TIP: Instead of using a hard-coded IP address, you can replace it with a shell expression like $(docker inspect -f '{{.NetworkSettings.IPAddress}}' riak) to facilitate automating these steps. Don't forget to parameterize the name of the container being passed to the coordinator node (the value of --name in the docker run command).

Some notable differences between this command and the one we used to start the coordinator node are:

  • No --name specified. We likely won't be referring to this individual node itself, but by finding the container ID using docker ps and filtering on the label.
  • No specific port mapping. Running multiple nodes on the same host means each container will have to have the standard ports mapped to available ones. It's easiest to let Docker handle that and randomly assign the mappings. We'll look these values up later with docker inspect anyway.
  • Addition of the COORDINATOR_NODE environment variable. The bootstrapping code will use this IP address to join to when starting the container.

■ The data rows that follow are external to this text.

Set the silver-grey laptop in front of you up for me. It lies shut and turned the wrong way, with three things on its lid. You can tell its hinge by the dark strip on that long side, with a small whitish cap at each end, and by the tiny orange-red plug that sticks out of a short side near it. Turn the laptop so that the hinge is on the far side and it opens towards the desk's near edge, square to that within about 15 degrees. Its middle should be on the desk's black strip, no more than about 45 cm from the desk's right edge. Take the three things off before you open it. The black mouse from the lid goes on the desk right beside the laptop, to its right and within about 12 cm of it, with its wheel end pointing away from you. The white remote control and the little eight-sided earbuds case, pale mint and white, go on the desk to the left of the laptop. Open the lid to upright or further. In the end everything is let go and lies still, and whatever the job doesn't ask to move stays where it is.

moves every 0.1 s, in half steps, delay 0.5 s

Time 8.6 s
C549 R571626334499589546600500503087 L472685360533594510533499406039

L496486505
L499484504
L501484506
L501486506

Simply repeat the above command once for each node you want to start.

Using Riak Explorer

Riak Explorer comes bundled with Riak in the standard Docker image. It provides a comprehensive HTTP API that adds functionality not available in the standard Riak HTTP API. If you started the coordinator node using a command similar to the one shown above, you should be able to open the Riak Explorer UI in a web browser by navigating to http://localhost:8098/admin/. If you're using Linux, you can alternatively use the Docker IP passed as the COORDINATOR_NODE value (from the example above: http://172.17.0.3:8098/admin/).

Riak Explorer Data

Operational Info

Besides providing a nice web GUI for interacting with data in Riak, Explorer provides some nice graphs on resource usage for the cluster, as well as providing information about the nodes in the cluster. Pull up the Ops tab, where you can select "Individual Node Details" to see the list of nodes in the cluster and have links provided to view statistics, log files, and current configuration values for each node.

Riak Explorer Ops

I'll let you two get acquainted. Spend as much time as you like.

Using docker-compose

It's fairly easy to encapsulate the necessary parameters to docker run to create a Riak cluster by using docker-compose. First, download one (or both) of the following example docker-compose.yml files and save them to your local disk.

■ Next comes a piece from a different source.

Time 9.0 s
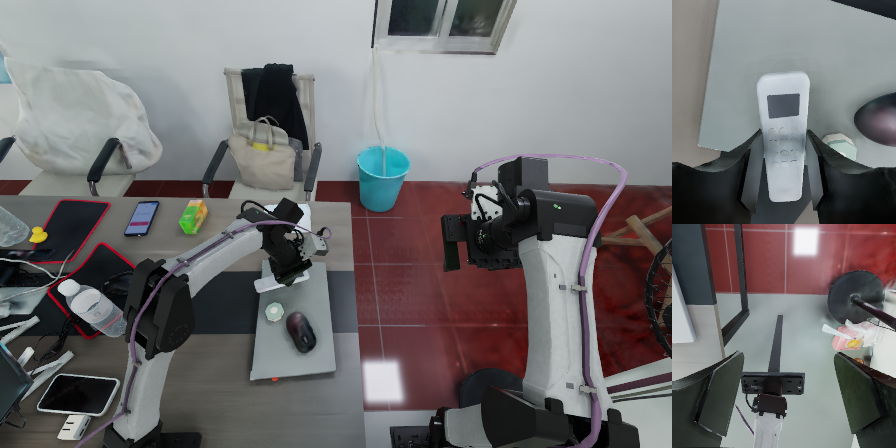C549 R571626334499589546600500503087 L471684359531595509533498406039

NOTE: If you name them anything other than docker-compose.yml, remember that you'll have to add the -f myfile.yml option to docker-compose every time you run the command.

There are two services defined in this docker-compose.yml file: a coordinator node and a member node. The intent is to use the coordinator as the value for the COORDINATOR_NODE in subsequent member nodes to create the cluster. You will scale the service to 1 for coordinator and N for members (N = $CLUSTER_SIZE - 1).

To start a 5-node cluster using docker-compose, use the command scale:

docker-compose scale coordinator=1 member=4  

The containers will start in the background. You can monitor their progress with the logs command.

docker-compose logs  

When all the member containers have started, you should be able to execute commands like riak-admin cluster status on the coordinator and see that the member nodes have successfully joined the cluster.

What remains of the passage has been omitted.